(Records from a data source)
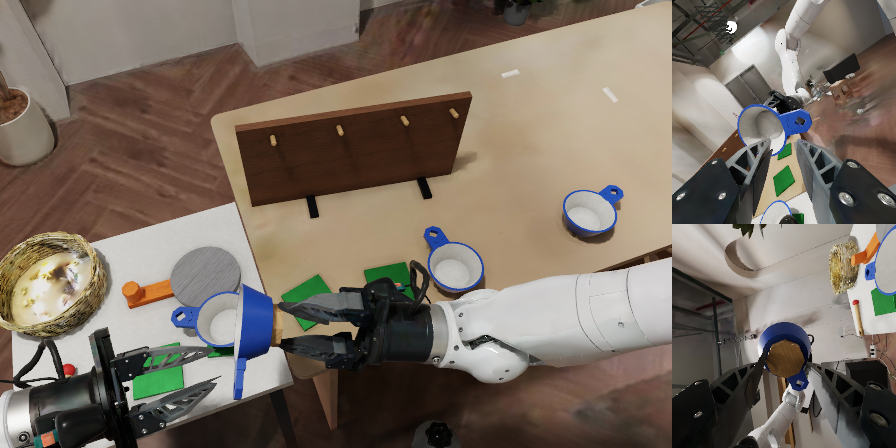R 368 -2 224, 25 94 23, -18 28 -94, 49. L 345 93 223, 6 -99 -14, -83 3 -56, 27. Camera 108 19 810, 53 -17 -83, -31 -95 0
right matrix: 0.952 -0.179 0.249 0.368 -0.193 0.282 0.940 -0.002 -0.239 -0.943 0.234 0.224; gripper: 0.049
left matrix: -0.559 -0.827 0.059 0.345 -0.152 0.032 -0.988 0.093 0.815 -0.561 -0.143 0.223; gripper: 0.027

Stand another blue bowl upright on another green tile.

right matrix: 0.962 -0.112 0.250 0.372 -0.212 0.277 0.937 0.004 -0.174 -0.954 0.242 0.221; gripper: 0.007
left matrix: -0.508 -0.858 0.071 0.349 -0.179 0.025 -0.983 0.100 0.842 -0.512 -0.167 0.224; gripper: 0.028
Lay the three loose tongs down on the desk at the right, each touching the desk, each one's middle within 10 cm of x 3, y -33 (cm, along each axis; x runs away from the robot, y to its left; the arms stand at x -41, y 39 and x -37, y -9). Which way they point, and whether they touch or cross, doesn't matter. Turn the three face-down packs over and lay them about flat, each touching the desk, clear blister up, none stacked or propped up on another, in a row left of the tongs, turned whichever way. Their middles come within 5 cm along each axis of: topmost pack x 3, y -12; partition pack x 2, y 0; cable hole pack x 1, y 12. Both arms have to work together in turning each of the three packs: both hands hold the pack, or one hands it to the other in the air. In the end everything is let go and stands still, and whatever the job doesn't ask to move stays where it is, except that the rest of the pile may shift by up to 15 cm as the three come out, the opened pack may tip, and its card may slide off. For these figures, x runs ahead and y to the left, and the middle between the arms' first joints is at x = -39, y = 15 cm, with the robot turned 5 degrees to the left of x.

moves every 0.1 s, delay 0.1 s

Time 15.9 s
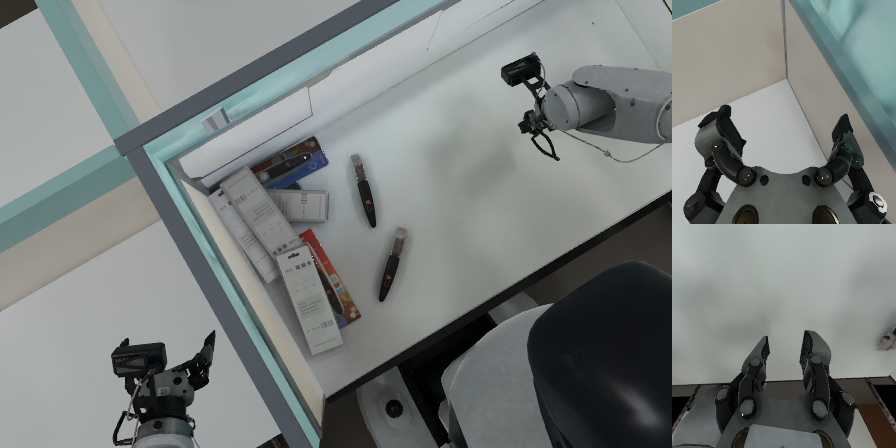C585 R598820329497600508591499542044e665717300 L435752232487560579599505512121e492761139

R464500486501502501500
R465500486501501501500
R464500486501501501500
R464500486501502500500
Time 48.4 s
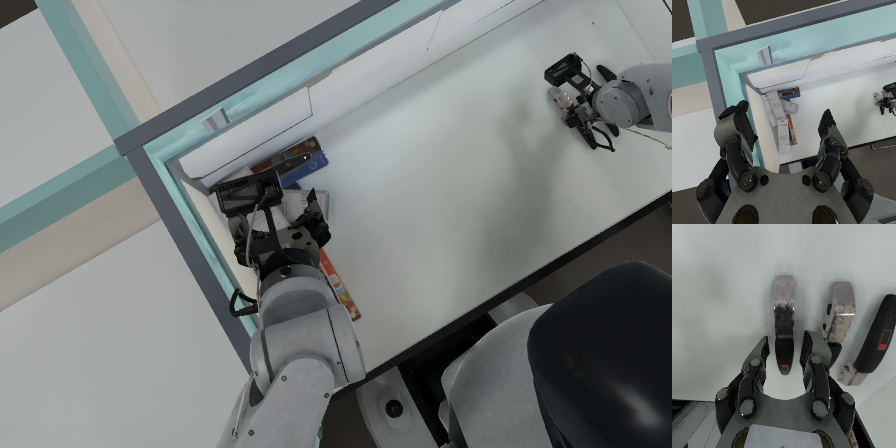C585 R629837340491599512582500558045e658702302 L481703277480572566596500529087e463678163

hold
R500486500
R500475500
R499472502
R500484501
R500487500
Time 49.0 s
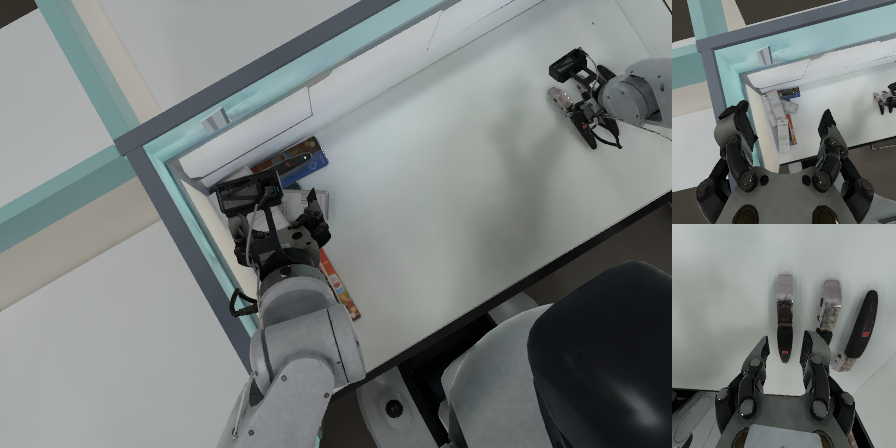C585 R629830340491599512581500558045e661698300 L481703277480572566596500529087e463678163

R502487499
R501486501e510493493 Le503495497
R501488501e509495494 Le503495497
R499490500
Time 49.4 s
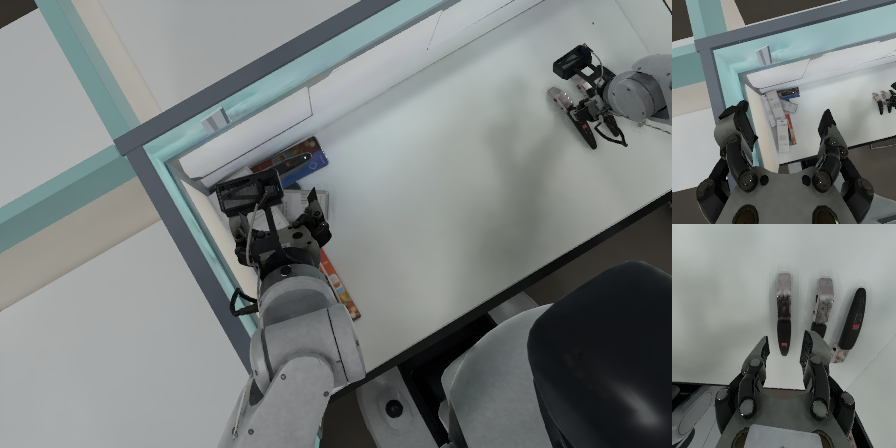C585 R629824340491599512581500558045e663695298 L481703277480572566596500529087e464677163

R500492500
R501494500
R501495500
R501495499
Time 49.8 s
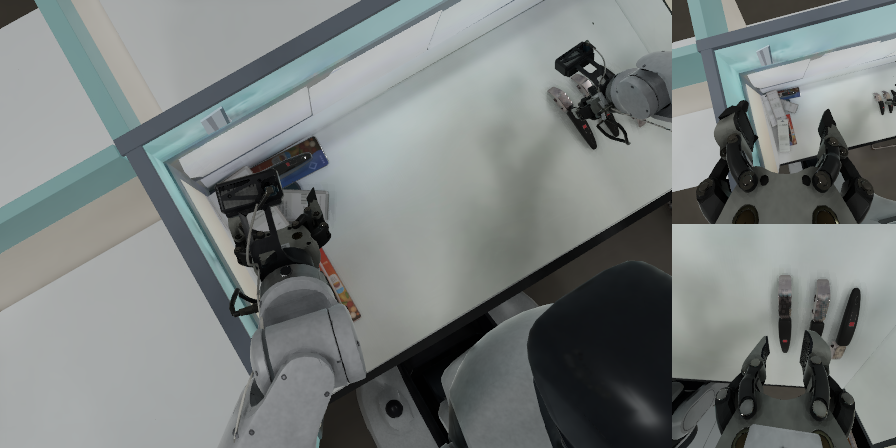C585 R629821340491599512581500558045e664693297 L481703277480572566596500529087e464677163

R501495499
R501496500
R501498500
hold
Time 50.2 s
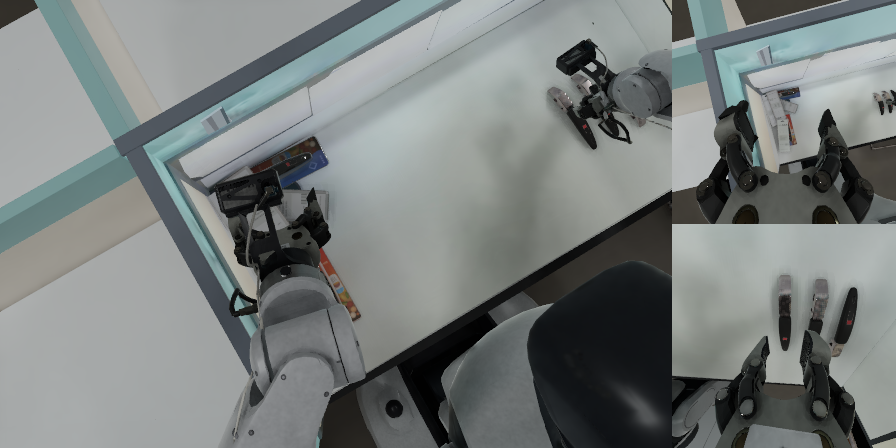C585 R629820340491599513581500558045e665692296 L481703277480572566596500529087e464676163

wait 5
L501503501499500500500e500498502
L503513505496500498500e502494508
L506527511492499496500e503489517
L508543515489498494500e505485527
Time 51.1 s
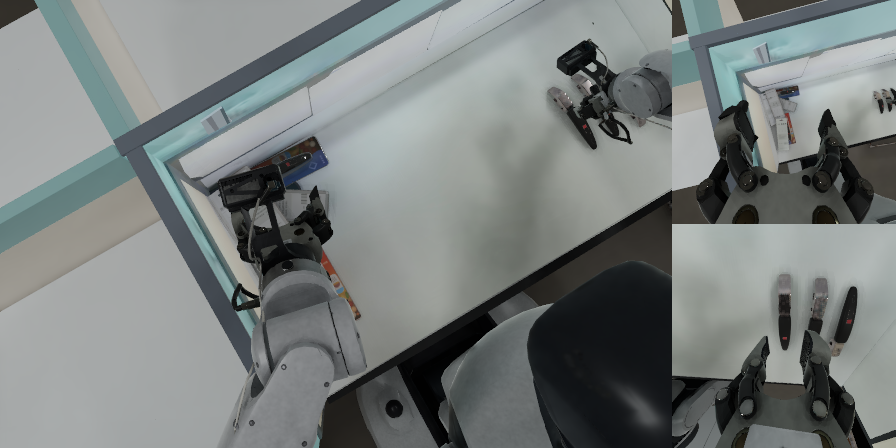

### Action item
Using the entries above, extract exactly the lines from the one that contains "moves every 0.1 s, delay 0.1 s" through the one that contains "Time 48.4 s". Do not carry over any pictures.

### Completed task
moves every 0.1 s, delay 0.1 s

Time 15.9 s
C585 R598820329497600508591499542044e665717300 L435752232487560579599505512121e492761139

R464500486501502501500
R465500486501501501500
R464500486501501501500
R464500486501502500500
Time 48.4 s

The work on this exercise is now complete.